Crise institucional

Por
Alexandre Garcia – Gazeta do Povo

Estátua da Justiça Supremo Ttribunal Federal A Justiça é uma escultura localizada em frente ao prédio do Supremo Tribunal Federal, em Brasília, feita em 1961 pelo artista plástico mineiro Alfredo Ceschiatti. Publicado em 21/11/2019 –


Símbolo da Justiça, em frente ao Supremo Tribunal Federal, em Brasília| Foto: Fabio Rodrigues Pozzebom/Agência Brasil

O trágico incidente em Foz do Iguaçu mostra o quanto os ânimos estão acirrados por causa da eleição de outubro. Muita gente alerta para o risco de uma ruptura institucional. Gente que deve estar em outro país, porque rupturas institucionais estão ocorrendo na cara de todos nós. A primeira foi em 31 de agosto de 2016, quando a presidente foi condenada, mas não respeitaram o parágrafo único do artigo 52 da Constituição, pelo qual presidente condenado fica inabilitado de exercer função pública por oito anos. Presidia a sessão de julgamento no Senado o próprio presidente do Supremo, tribunal guardião da Constituição. Depois disso, infringiram até cláusulas pétreas do artigo 5.º, em que direitos e garantias fundamentais foram cancelados, a despeito de o artigo 60 proibir sua abolição.

Além disso, o artigo 53, sobre a inviolabilidade de senadores e deputados por quaisquer palavras, foi para o lixo, assim como o artigo 220, que trata da liberdade de expressão por qualquer processo e a vedação da censura.
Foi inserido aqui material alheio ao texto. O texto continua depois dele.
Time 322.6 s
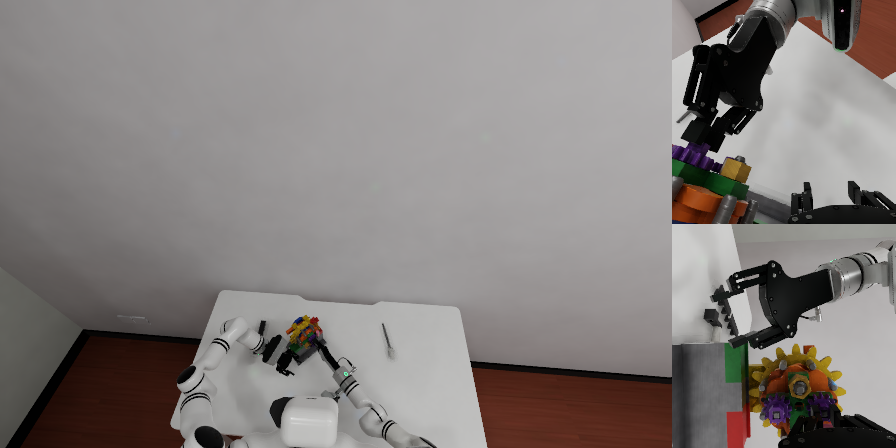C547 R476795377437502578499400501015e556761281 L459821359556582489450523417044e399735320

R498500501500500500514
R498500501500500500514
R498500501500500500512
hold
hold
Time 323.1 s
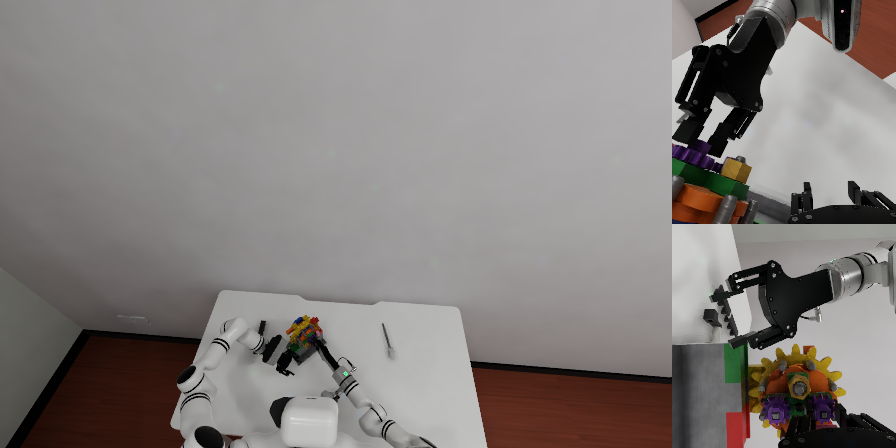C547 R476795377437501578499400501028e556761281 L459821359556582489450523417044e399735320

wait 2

E, culminando, veio o “inquérito do fim do mundo”, assim chamado pelo dissidente ministro Marco Aurélio, que deixa perplexo quem pensa que é pedra de toque do direito o devido processo legal. No inquérito, quem se sente vítima ou ofendido é quem investiga, denuncia, julga e pune, seja quem for, mesmo sem ter foro no Supremo. Tudo isso sem falar nas intromissões em outros poderes, como mandar o Senado abrir CPI ou proibir o chefe de governo de nomear um subordinado.
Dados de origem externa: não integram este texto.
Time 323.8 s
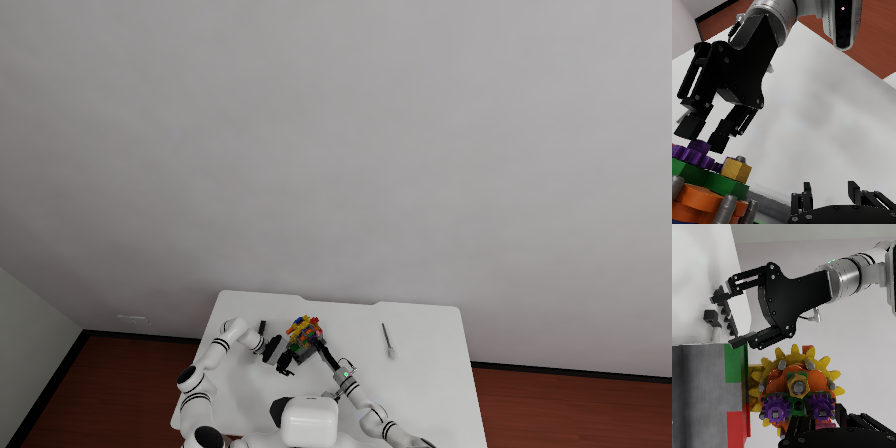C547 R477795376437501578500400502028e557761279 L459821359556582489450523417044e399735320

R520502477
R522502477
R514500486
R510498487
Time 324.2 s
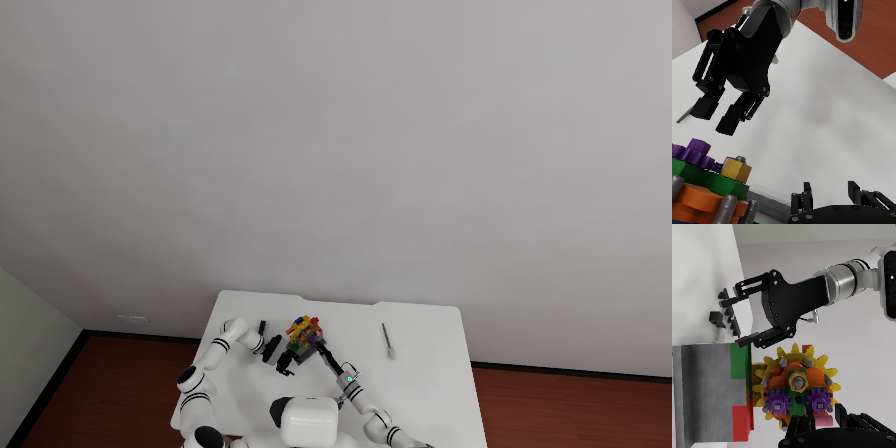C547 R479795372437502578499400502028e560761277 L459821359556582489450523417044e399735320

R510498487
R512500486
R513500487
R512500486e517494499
Muita gente alerta para o risco de uma ruptura institucional. Gente que deve estar em outro país, porque rupturas institucionais já estão ocorrendo na cara de todos nós

Assim, preocupar-se com ruptura futura é passar recibo de alienação da realidade. E quem não fica preocupado com isso age como o personagem do poema de Martin Niemöller: um dia levaram seu vizinho judeu; no outro, seu vizinho comunista; depois, seu vizinho católico, e ele não se importou por não ser judeu, comunista, nem católico. No quarto dia o levaram e já não havia ninguém para reclamar. Tem gente que até torceu para levarem seus contrários, mas vejam o que escreveu Eduardo Alves da Costa em “No Caminho, com Maiakovski”: Primeiro roubam nossa flor e nada dizemos; depois, pisam no jardim e matam nosso cão, e não dizemos nada. Depois, o mais frágil deles entra em nossa casa, rouba-nos a luz e, “conhecendo o nosso medo, arranca-nos a voz da garganta e já não podemos dizer nada”.

Enquanto for com os outros, silêncio. Mas esse silêncio cúmplice também é um silêncio do suicídio de nossos direitos e liberdades. Está tudo posto na mesa; já aconteceu, já pisaram nas nossas flores, já levaram nosso vizinho. Poucas vozes gritam no Senado, onde se ouve o silêncio da omissão. O ativismo judicial se expande ante o passivismo de senadores, nos quais o medo arranca a voz da garganta. No crime de estupro, a medicina legal estuda o hímen complacente. No Brasil de hoje, o estupro da Constituição é admitido por mentes complacentes.